The fossils are of the Ediacaran metazoan Namacalathus hermanastes, a goblet-shaped organism with a cup about 3 to 35 millimeters in diameter. A research team from the University of Edinburgh found the remains in a region in Namibia called the Nama Group.

The research was published in the journal Science Advances on Jan. 1, 2021.

The researchers used X-ray micro-computed tomography (CT) and backscatter electron microscopy to image the Namacalathus in detail. The features include a hollow stalk shaped like a cup at the top, with six lobes projecting into the top opening. The outside stem and cup of some of the Namacalathus fossils has spines, making it look like a pincushion.

From the discernible features, the scientists ruled out Namacalathus affinities to protists (a type of eukaryotic organisms) and cnidarians (aquatic invertebrates like jelly fish or coral). Instead they found affinities with animals that evolved later in the Cambrian, the first geological period of the Paleozoic Era. 

In particular the researchers identified affinities with lophotrochozoan phyla, such as annelids, mollusks and others. They write: "... we are now able to reconstruct Namacalathus as a total group lophotrochozoan, capable of asexual budding with an organic-rich, foliated calcareous skeleton and an open, apical J- or U-shaped gastric cavity within the apical opening potentially accommodating a retractable collar of tentacles and with brood chambers around the lumens."
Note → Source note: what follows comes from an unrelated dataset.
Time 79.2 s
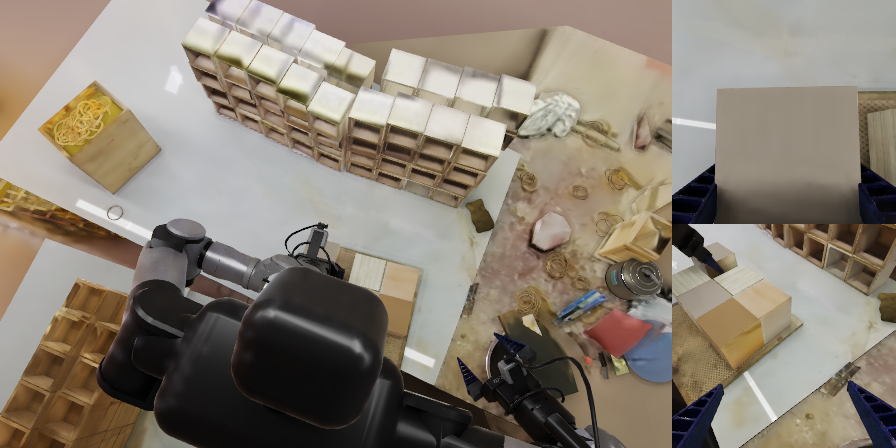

The analysis of the Namacalathus fossils confirms that animals that emerged in the Cambrian can be traced back to the Ediacaran. It was previously thought that lophotrochozoans originated only in the Cambrian explosion.

"However, now we can extend the origin of these modern lophotrochozoan phyla further back still into the terminal Ediacaran," the scientists write. "In so doing we establish a phylogenetic connection between Ediacaran and early Cambrian taxa, faunas that were previously thought distinct. We hence extend the roots of the Cambrian Explosion itself into the Ediacaran, where total group lophotrochozoans such as Namacalathus show a combination of features that became typical of both later lophophorates and representatives of the entoproctan-molluscan-annelidan branch."